Here's another example which is purposefully silly description of the expected book's title:

(org-graph-openai-query "Philosophical book where someone spoke in a particular way")

The top 10 results from my org files are:

[5d59a53e-fb81-4927-bce2-5096d9fb8417] 88.69 Thus Spoke Zarathustra
[15e61234-4d6b-413c-986d-391996f09a19] 87.82 Quotes
[7922112d-e871-419f-a4f2-68e892d5dad1] 87.04 Epistemology
[82e38b44-5ce1-416f-bd19-075aa70c7bf6] 86.96 Western Philosophy
[babcdf60-5840-4772-ba2b-314faa756997] 86.94 Nietzsche
[b192f472-d4f6-4596-8520-627b2c77e783] 86.90 Treatise on Human Nature
[b6f1d479-53fb-4e88-a474-024fbafab99e] 86.75 The Short History of Modern Philosophy
[1a366e71-eb03-472b-8c7c-d619494e9693] 86.62 The way of the bow
[2d738ef8-4a23-4b32-bcc1-0a1cc941c4be] 86.55 The Discourses
[2f00f564-af67-4d04-bf41-8cabe7764cdb] 86.36 The Life of Reason - Santayana

Not bad, eh :)

To prepare the embeddings, you can run the function org-graph-compute-embeddings-for-buffer in an org buffer.
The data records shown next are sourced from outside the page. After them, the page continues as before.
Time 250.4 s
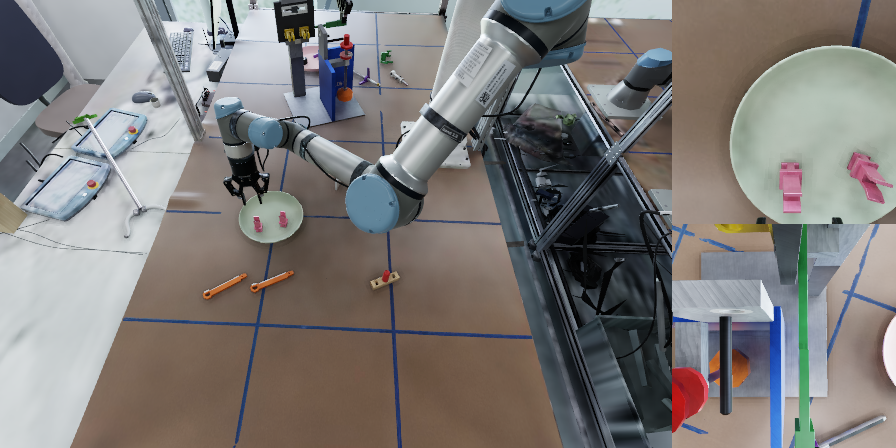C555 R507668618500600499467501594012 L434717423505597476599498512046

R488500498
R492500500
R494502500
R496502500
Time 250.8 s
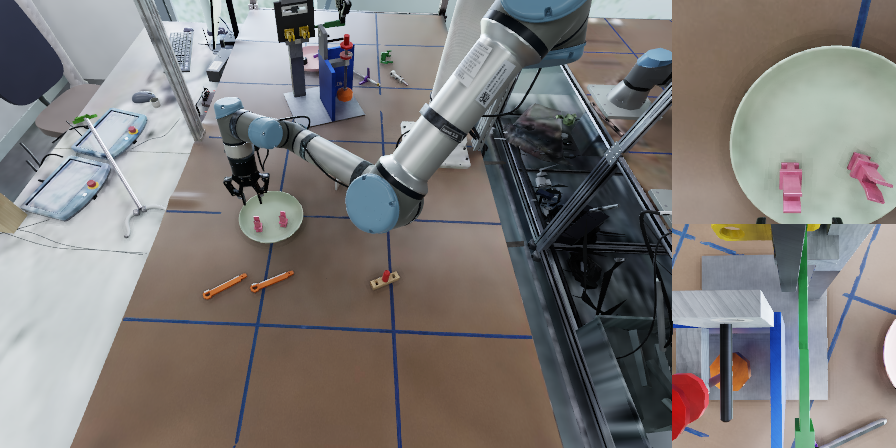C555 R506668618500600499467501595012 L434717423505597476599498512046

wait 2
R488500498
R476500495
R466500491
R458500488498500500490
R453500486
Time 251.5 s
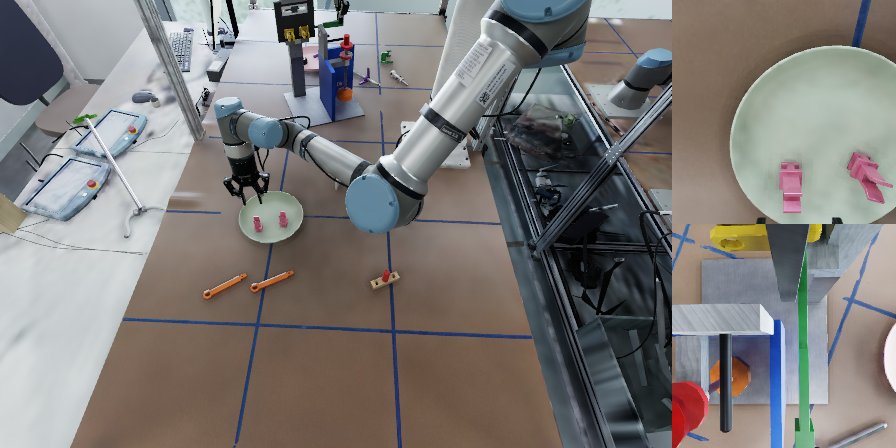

Make sure to set the environment variable OPENAI_TOKEN. Also be aware that this will add the ID property to every headline as this is a way to track the cached embedding to the particular headline. Make sure to backup your org files before running this (you have them checked in to git right… right?!). This will fire several requests to the API (about 20 headings per request), so be patient, it should take about a minute for 500-600 headings.

You can discuss and ask questions on the discussions board on GitHub.
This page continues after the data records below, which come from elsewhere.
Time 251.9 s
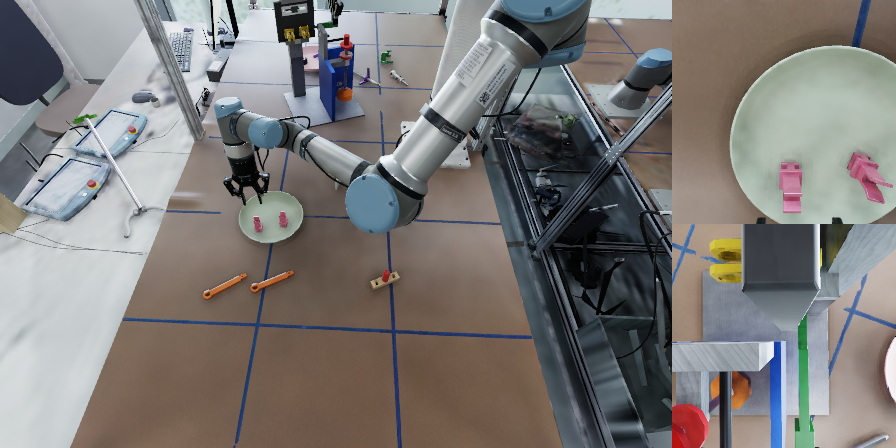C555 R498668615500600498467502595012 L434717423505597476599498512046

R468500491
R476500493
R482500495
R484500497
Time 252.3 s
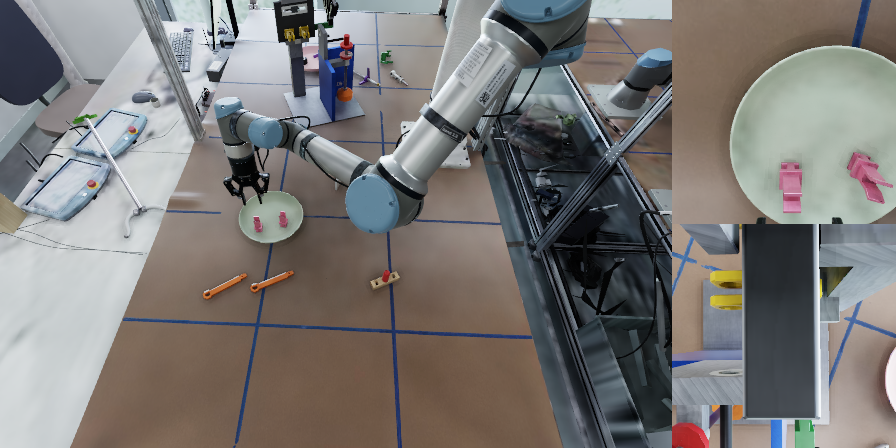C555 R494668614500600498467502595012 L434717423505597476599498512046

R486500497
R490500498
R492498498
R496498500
This blog post was inspired by GPT for second brains.

Footnotes:

Now before we go further, you need to register on OpenAI platform and the API costs money. The good news is that it is extremely cheap. It will cost you $1 to embed 2.4 MILLION tokens. With a query being roughly 10 words which corresponds to 10-15 tokens, one query will cost you about $0.0000006. So it's pretty much free and you only need a credit card to formally register. You can also set monthly spending limit to $0.01 and you would probably never run over the limit. The step 2 will cost based on how much data you have. I have about 200000 lines of org files and so far I spent less than $0.50 including all the experimenting.